Still, the most widely employed approach to measuring RTK signaling output in vivo uses sample fixation and antibodies raised against phosphorylated (active) signaling substrates, such as ERK and Akt (e.g., [173,174,175]). Unfortunately, however, the development of live-imaging approaches to measure RTK signaling has been more challenging. The most successful strategies employed to date use Förster resonance energy transfer (FRET)-based sensors (e.g., see [176,177]), which have been highly informative and sensitive in cell-culture systems. While their translation to transgenic models for in vivo use have not been as successful, several recent examples using FRET, as well as other approaches, including measuring nuclear-to-cytoplasmic ratio changes in fluorescent sensors, have shown promise [178,179].

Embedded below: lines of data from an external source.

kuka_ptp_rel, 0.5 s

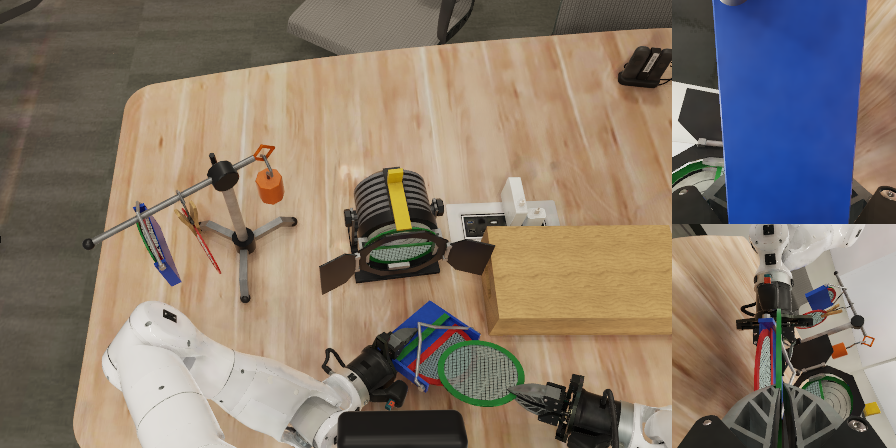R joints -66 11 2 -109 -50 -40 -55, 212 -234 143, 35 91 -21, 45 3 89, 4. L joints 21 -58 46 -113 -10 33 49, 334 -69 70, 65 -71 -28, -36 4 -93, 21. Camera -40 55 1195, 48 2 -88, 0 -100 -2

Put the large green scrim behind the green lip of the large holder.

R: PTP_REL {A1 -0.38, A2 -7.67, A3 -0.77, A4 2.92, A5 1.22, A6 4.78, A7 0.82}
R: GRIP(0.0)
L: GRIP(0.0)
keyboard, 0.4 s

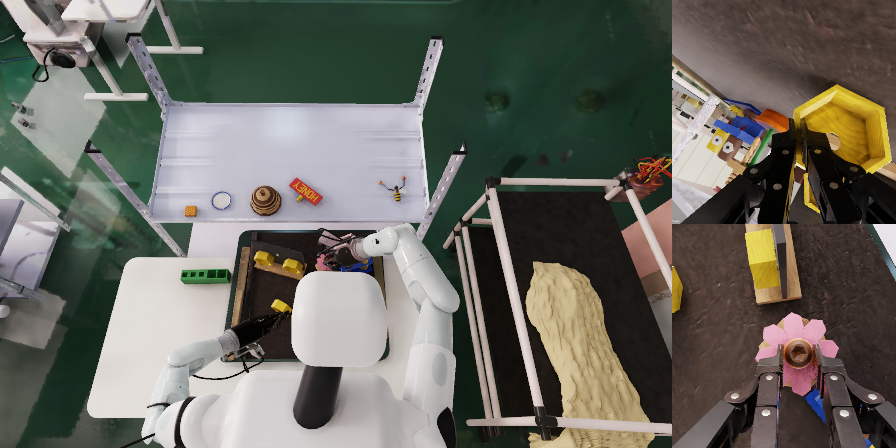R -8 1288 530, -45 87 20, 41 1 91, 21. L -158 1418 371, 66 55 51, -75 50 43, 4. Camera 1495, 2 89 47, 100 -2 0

With respect to RTK manipulation, the last few years have seen the emergence of optogenetics for controlling RTK activity and that of their signaling pathways [180,181,182]. This technique uses light-sensitive protein domains to induce subcellular localization changes or dimerization between two proteins (for review see [183]). Recently, several groups have successfully employed optogenetic approaches to modulate RTKs and their pathways in Drosophila (e.g., Tor, Ret pathways [162,182,184]). When coupled with the power of classical genetics available in model organisms, this technique offers the ability to begin dissecting the influence of critical signaling parameters, such as RTK activation amplitude and duration, as well as spatial and temporal activity on specific cell fates. Such information will entitle us to a greater understanding of the functional and mechanistic differences between RTK families and may help to explain why developmental processes have evolved to use particular RTKs and not others.